Les bâtiments conçus par Oppenheim Architecture sont à la fois authentiques et sobres. Dans le cas de l’Ayla Golf Club, c’est encore plus impressionnant si l’on songe au fait que cette parcelle de terrain était une zone restreinte pendant le conflit israélo-jordanien. Après le cessez-le-feu, la construction sur ce terrain n’a pas été possible pendant de nombreuses années. Ce n’est que maintenant que l’immense potentiel du site sur le golfe d’Aqaba est pleinement exploité.

Beat Huesler, en qualité d’associé, vous dirigez le bureau suisse d’Oppenheim Architecture, dont les racines se trouvent aux États-Unis.

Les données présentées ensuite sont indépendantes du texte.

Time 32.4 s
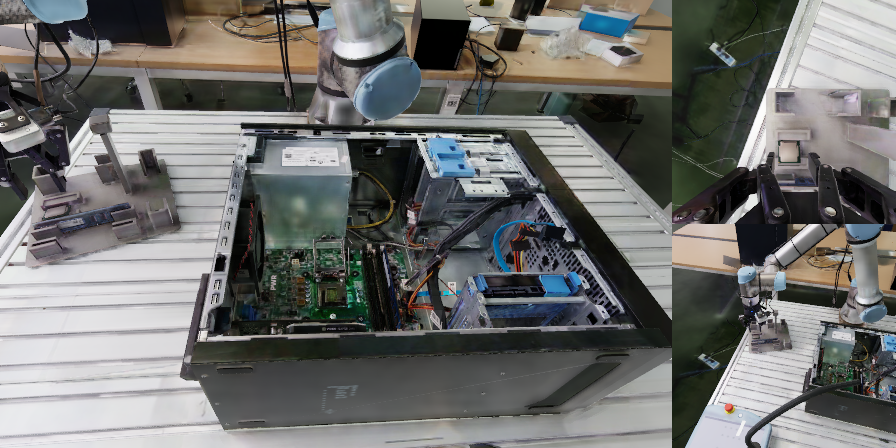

Comment cette coopération transatlantique fonctionne-t-elle ?
Nous disposons de toute une série de différents points focaux géographiques, mais il existe toujours un point de contact lors de la phase de conception. Nos bleus possèdent un style unique, fruit de notre association, qui combine la légèreté américaine et la rationalité suisse.

Dans quelle mesure ce style unique est-il visible dans le projet d’Aqaba ?
L’Ayla Oasis est un exemple parfait de la manière dont nous aspirons à une coexistence entre le bâti et la nature. Le site a été arraché à la nature pendant les années de conflit pour laisser une terre stérile. Nous nous sommes demandé comment l’architecture pouvait apporter une réponse pour ce cadre stressé.

Quelles conclusions avez-vous pu en tirer ?
Le projet devrait être un point d’ancrage pour les évolutions à venir dans l’infrastructure touristique, mais sans utiliser une architecture sensationnaliste. Les bâtiments sont emblématiques sans être tape-à-l’œil ni criards. Nous utilisons pour cela le terme « monumentalité silencieuse ». On ne la remarque pas nécessairement de loin, mais plus on s’approche, plus cela devient clair.

Il s’agit du premier projet réalisé par Oppenheim en Jordanie. Comment vous êtes-vous familiarisé avec les conditions sur site et êtes-vous parvenu à utiliser les ressources locales ?
Les matériaux et les compétences disponibles sur le site déterminent le niveau de durabilité d’un projet. Dans le cas d’Aqaba, alors que le spectre des techniques artisanales était limité, il y avait un immense désir d’apprendre de nouvelles choses. Le façonnage manuel de minéraux locaux typiques est également très apprécié. Il a été possible d’associer cela à notre concept de monumentalité silencieuse. Les minéraux ont été mélangés au béton projeté. Certains espaces rappellent maintenant une église italienne du XVIe siècle et ses pigments muraux appliqués en plusieurs couches.

La rugosité certaine qui caractérise le bâtiment résulte-t-elle de cette approche ?
Plusieurs choses ont en fait résulté de restrictions pratiques. Toutefois, nos bleus ont permis de remédier à ces imprécisions, qui donnent alors au bâtiment son caractère organique.

Qu’est-ce qui explique le choix de l’installation et de la technique de rinçage de Geberit ?
Dans ce projet, la consultation avec les planificateurs techniques sur site n’a pas toujours été aisée. Cependant, une fois que Geberit y a été associée, nous savions que nous étions sur la bonne voie et que nous pouvions entièrement compter sur l’équipe Geberit en matière d’appareils et de technologie sanitaires. Comme il existait de nombreuses incertitudes dans le cadre de ce projet, cette étape a été un véritable soulagement pour nous.

  • Beat Huesler

« Nos plans ont permis de remédier lors de la construction aux imprécisions qui donnent au bâtiment son caractère organique. » (Beat Huesler, Oppenheim Architecture)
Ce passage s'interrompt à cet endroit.